A second recurring motif arises from the debate over Mikhail Bahktin’s notion of the carnivalesque. Bahktin, famously, held that certain moments in mediaeval peasant life reverse the norms intrinsic to the authoritarian Catholic order. Carnival presents a moment of disorder, where laughter and satire bring bawdiness and bodily functions, the riot of the people, inversion of hierarchies, and a temporary abandonment of moral rules, to temporarily hold sway. Carnivalesque humor liberates society: participatory, public, corporeal, unruly. Many contemporary conception of comedy have inherited this celebration of the rebellious and antisocial on the side of rationality – here, Kate Fox shows Rabelais, Shakespeare, and Cervantes connecting to everyday comedy against the ‘violently repressive ideology’ of Church and state (p. 87). But this Bahktinian model of humor must ignore certain implications to work, as Francis Stewart explains. It must insist on the utter humorlessness of theological institutions and social organizations; it must connect laughter intrinsically to social progress, and it must present disorder as salutary – this last not an interpretation shared by those subject to racialized slaughter (Jews, Roma) or sexual violence.

A third reverberating theme is the relationship between those who create the comedic and those who laugh – the particularities of humor’s aesthetic of reception.

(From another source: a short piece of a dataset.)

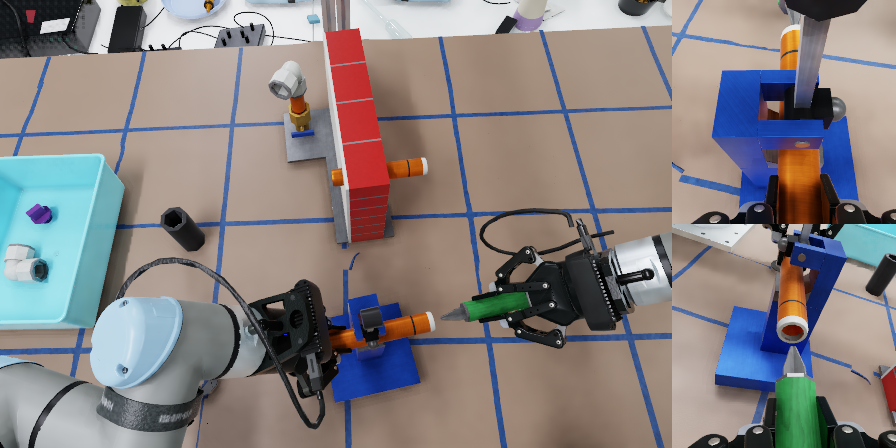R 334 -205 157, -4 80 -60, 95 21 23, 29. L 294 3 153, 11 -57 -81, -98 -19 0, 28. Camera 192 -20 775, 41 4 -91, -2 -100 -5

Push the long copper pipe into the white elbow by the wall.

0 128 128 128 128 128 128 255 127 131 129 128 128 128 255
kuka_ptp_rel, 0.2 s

That a particularly powerful combination of taboo violation and politicized humor motivated 1970s punk is incontrovertible, but (as Russ Bestley notes) the audience, whether the individual listener or the mass media, often missed the jokes. Levi Haynes describes his own process of high artistic creation in relation to physicalized humor, developing the complex histories of their relationships and effects alongside its challenges and misrecognitions. Most audaciously, the book concludes with an attempt to ‘do’ funny political theorizing. Adrian Hickey, Giuliana Monteverde, and Robert Porter analyze the relationship of intellectual public posturing to self-help texts, narrating a fictional set of external and internal dialogues in the workplace, oriented around Deleuze, Bergson, and Ballard. Is it funny? Sort of. Insightful? Definitely.

Like many compilations, this book neither builds a narrative, nor arrives at a punchline. With a few exceptions, it instead properly undermines the current consensus that humor itself liberates, that a joke is unproblematically reducible to positive change, that watching a late-night comedian changes the world. This presents a necessary corrective, and a critical (in both senses of the word) engagement.

But … comedy still does something. The sense remains that humor has a more complex worldview on offer – a better way of being than the all-too-present stolidity of much of life and language. Famously, Donald Trump never laughs. There must be (we still feel) a connection between the humorlessness of officialdom, tyranny, and authoritarianism. Disciplinarians’ hatred of comedy and efforts to eliminate jokes puts one more, small weight on the scale in favor of its critical power. Milan Kundera (whom the contributors here never mention) saw in The Joke the ability to confound power and to insist on the irreducibility of humanity. Isn’t that the same goal as critique, albeit a profoundly different method?